Analyze ad targeting expectations and distributions
Company: Meta
Role: Data Scientist
Category: Statistics & Math
Difficulty: medium
Interview Round: HR Screen
You operate an ads slot with two user segments: High-Intent (H, 90% of traffic) and Low-Intent (L, 10% of traffic). If shown an ad:
- H clicks with probability 0.30; given a click, converts with probability 0.40.
- L clicks with probability 0.05; given a click, converts with probability 0.10.
- Revenue per conversion = $10. Cost per impression = $0.002 (i.e., $2 CPM). Assume independence across impressions.
Answer:
1) Compute expected profit per 1,000 impressions for three strategies: (S1) show to everyone; (S2) show only to predicted-High users where your classifier has 95% precision and 80% recall on H vs. L; (S3) show only when a user’s posterior P(convert) exceeds a threshold t. Derive the profit-maximizing threshold t* and give its numeric value under these economics.
2) For S1, compute the variance of the number of conversions per 1,000 impressions. Show your decomposition across the H/L mixture (law of total variance). State whether the mixture increases or decreases overdispersion vs. a single Bernoulli with the average conversion rate.

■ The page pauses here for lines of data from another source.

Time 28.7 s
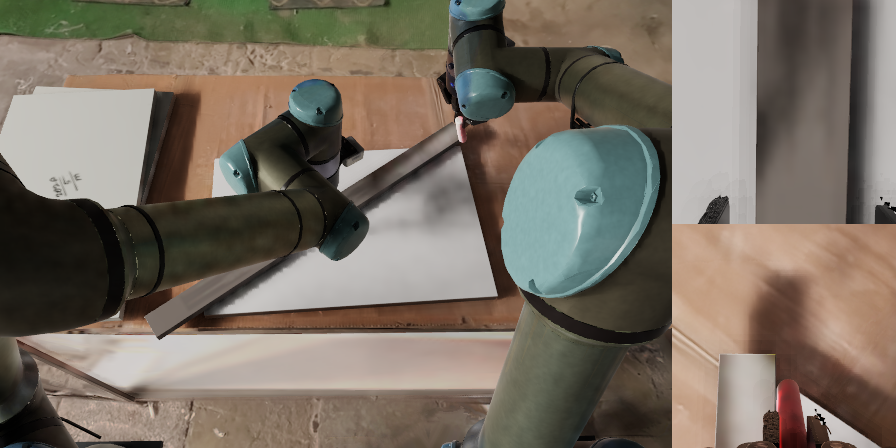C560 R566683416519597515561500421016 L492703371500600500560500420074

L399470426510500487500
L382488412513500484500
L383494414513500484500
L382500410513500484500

3) Your PM proposes “send all impressions to High-Intent only.” List two quantitative pros and two cons using your results (e.g., impact on reach, profit sensitivity to precision/recall errors).
4) Exponential inter-arrival model: Assume user sessions arrive as a Poisson process with rate λ = 0.2 per minute.
a) Write the PDF and CDF of T ~ Exp(λ). Compute E[T], Var(T), and P(T > 10).
b) Let T̄_n be the sample mean of n IID draws from Exp(λ). State the limit of T̄_n as n → ∞ and the approximate distribution of √n (T̄_n − 1/λ) for large n (name the theorem). Briefly relate this to why large-sample estimates of average time-spent stabilize in dashboards.
5) If real traffic is a 90/10 H/L mixture with different click propensities, is the inter-click-time distribution exponential? If not, name the resulting family qualitatively and one diagnostic you would plot to detect the mixture.
Quick Answer: This question evaluates a data scientist's competency in probabilistic modeling, expected-value decision-making, variance decomposition for mixture distributions, and Poisson/exponential arrival-process analysis within the Statistics & Math domain.